代码参考了零基础入门深度学习(6) - 长短时记忆网络(LSTM)这篇文章,我只对代码里可能存在的一些小错误进行了更改。至于LSTM的原理以及代码里不清楚的地方可以结合该文章理解,十分浅显易懂。
import numpy as np
class SigmoidActivator():
def forward(self,weighted_input):
return 1 / (1 + np.exp(-weighted_input))
def backward(self,output):
return output*(1 - output)
class TanhActivator():
def forward(self,weighted_input):
return 2 / (1 + np.exp(-2 * weighted_input)) - 1
def backward(self,output):
return 1 - output * output
class LstmLayer():
def __init__(self,input_width,state_width,learning_rate):
self.input_width = input_width
self.state_width = state_width
self.learning_rate = learning_rate
# 门的激活函数
self.gate_activator = SigmoidActivator()
# 输出的激活函数
self.output_activator = TanhActivator()
# 当前时刻初始化为0
self.times = 0
# 各个时刻的单元状态向量c
self.c_list = self.init_state_vec()
# 各个时刻的输出向量h
self.h_list = self.init_state_vec()
# 各个时刻的遗忘门f
self.f_list = self.init_state_vec()
# 各个时刻的输入门i
self.i_list = self.init_state_vec()
# 各个时刻的输出门o
self.o_list = self.init_state_vec()
# 各个时刻的即时状态c~
self.ct_list = self.init_state_vec()
# 遗忘门权重矩阵wfh,wfx,偏置项bf
self.wfh,self.wfx,self.bf = (self.init_weight_mat())
# 输入门权重矩阵wih,wix,偏置项bi
self.wih,self.wix,self.bi = (self.init_weight_mat())
# 输出门权重矩阵woh,wox,偏置项bo
self.woh,self.wox,self.bo = (self.init_weight_mat())
# 单元状态权重矩阵wch,wcx,偏置项bc
self.wch,self.wcx,self.bc = (self.init_weight_mat())
def init_state_vec(self):
'''
初始化保存状态的向量
'''
state_vec_list = []
state_vec_list.append(np.zeros(self.state_width,1))
return state_vec_list
def init_weight_mat(self):
'''
初始化权重矩阵
'''
wh = np.random.uniform(-1e-4,1e-4,(self.state_width,self.state_width))

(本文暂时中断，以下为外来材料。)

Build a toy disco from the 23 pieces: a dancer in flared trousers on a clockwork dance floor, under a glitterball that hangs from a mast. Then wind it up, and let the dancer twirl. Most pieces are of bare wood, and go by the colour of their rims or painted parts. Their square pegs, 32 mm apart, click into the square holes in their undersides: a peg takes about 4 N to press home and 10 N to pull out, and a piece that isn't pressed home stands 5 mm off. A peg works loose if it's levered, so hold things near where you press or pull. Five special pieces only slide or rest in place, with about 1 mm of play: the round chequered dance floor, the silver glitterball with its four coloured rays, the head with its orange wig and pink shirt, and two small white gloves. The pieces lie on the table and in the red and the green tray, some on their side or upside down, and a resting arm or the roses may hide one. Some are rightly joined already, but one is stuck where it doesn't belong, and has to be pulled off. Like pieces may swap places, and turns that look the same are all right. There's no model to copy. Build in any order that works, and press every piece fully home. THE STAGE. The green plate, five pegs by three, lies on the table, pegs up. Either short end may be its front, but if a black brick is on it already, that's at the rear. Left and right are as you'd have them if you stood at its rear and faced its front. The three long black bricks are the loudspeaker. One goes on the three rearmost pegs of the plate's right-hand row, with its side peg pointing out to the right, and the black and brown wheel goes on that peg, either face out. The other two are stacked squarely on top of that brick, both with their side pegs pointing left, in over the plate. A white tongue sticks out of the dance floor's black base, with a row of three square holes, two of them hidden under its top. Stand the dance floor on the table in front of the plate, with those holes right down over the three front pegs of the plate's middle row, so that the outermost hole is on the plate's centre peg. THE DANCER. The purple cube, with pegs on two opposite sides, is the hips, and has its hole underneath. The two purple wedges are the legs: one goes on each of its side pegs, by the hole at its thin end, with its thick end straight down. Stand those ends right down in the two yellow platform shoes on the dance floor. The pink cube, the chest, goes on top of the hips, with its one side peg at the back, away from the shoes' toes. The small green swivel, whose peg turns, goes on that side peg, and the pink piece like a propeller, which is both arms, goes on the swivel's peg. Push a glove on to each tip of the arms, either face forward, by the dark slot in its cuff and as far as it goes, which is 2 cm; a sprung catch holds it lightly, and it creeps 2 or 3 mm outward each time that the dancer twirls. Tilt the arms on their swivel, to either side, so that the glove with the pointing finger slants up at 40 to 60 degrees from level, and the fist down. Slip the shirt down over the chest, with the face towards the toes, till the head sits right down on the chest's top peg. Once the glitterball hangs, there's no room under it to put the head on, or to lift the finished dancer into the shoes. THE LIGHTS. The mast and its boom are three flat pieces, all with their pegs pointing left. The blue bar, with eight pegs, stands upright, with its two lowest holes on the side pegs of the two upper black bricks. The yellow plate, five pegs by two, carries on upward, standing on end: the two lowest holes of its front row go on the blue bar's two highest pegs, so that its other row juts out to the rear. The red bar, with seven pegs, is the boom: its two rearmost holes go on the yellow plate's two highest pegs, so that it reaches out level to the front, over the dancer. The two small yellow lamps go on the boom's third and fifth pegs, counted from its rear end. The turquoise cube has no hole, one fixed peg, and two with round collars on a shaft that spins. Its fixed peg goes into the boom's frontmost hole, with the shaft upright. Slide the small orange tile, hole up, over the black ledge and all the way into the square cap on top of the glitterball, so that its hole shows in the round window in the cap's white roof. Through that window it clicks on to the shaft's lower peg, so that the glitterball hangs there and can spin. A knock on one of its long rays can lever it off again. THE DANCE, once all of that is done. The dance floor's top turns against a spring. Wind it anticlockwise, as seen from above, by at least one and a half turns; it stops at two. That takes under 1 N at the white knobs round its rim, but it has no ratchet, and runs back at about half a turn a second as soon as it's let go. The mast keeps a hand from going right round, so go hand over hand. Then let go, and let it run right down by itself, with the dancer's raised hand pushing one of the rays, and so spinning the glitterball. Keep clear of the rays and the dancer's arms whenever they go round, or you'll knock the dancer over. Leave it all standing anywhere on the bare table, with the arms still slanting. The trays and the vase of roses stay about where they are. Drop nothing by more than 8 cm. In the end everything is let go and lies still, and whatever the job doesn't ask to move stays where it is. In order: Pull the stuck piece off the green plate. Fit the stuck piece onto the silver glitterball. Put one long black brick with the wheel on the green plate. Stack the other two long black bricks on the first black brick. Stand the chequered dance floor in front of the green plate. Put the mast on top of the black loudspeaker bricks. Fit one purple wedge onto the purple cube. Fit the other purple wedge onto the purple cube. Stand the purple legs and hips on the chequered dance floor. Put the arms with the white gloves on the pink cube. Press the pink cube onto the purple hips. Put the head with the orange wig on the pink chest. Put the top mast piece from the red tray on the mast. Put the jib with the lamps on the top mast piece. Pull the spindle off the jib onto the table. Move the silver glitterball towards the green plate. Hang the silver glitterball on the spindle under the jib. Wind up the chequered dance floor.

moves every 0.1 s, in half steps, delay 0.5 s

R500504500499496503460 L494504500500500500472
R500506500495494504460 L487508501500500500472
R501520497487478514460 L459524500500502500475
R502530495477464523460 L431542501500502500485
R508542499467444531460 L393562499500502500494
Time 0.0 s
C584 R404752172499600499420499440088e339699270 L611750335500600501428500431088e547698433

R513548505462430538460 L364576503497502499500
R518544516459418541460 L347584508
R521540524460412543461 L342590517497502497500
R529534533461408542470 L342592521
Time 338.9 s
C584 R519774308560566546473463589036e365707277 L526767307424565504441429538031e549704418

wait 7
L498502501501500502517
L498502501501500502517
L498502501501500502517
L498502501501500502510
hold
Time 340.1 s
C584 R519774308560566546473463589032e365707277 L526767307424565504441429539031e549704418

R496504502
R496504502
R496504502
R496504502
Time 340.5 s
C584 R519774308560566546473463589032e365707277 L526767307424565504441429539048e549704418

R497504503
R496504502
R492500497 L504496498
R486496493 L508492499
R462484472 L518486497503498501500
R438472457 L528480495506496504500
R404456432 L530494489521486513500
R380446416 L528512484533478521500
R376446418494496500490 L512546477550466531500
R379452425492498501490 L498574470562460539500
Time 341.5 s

wx = np.random.uniform(-1e-4,1e-4,(self.state_width,self.input_width))
b = np.zeros((self.state_width,1))
return wh,wx,b
def forward(self,x):
'''
根据式1-式6进行前向计算
'''
self.times += 1
# 遗忘门
fg = self.calc_gate(x,self.wfx,self.wfh,self.bf,self.gate_activator)
self.f_list.append(fg)
# 输入门
ig = self.calc_gate(x,self.wix,self.wih,self.bi,self.gate_activator)
self.i_list.append(ig)
# 输出门
og = self.calc_gate(x,self.wox,self.woh,self.bo,self.gate_activator)
self.o_list.append(og)
# 即时状态
ct = self.calc_gate(x,self.wcx,self.wch,self.bc,self.output_activator)
self.ct_list.append(ct)
# 单元状态
c = fg * self.c_list[self.times-1] + ig * ct
self.c_list.append(ct)
# 输出
h = og * self.output_activator.forward(c)
self.h_list.append(h)
def calc_gate(self, x, wx, wh, b, activator):
'''
计算门
'''
# 上次LSTM的输出
h = self.h_list[self.times-1]
net = np.dot(wh,h) + np.dot(wx,x) + b
gate = activator.forward(net)
return gate
def backward(self,x,delta_h,activator):
'''
实现LSTM训练算法
'''
self.calc_delta(delta_h,activator)
self.calc_gradient(x)
def calc_delta(self, delta_h, activator):
# 初始化各个时刻的误差项
self.delta_h_list = self.init_delta() # 输出误差项
self.delta_o_list = self.init_delta() # 输出门误差项
self.delta_i_list = self.init_delta() # 输入门误差项
self.delta_f_list = self.init_delta() # 遗忘门误差项
self.delta_ct_list = self.init_delta() # 即时输出误差项
# 保存从上一层传递下来的当前时刻的误差项
self.delta_h_list[-1] = delta_h
# 迭代计算每个时刻的误差项
for k in range(self.times,0,-1):
self.calc_delta_k(k)
def init_delta(self):
'''
初始化误差项
'''
delta_list = []
for i in range(self.times+1):
delta_list.append(np.zeros((self.state_width,1)))
return delta_list
def calc_delta_k(self, k):
'''
根据k时刻的delta_h,计算k时刻的delta_f,delta_i,delta_o,delta_ct以及k-1时刻的delta_h
'''
# 获得k时刻前向计算的值
ig = self.i_list[k]
og = self.o_list[k]
fg = self.f_list[k]
ct = self.ct_list[k]
c = self.c_list[k]
c_prev = self.c_list[k-1]
tanh_c = self.output_activator.forward(c)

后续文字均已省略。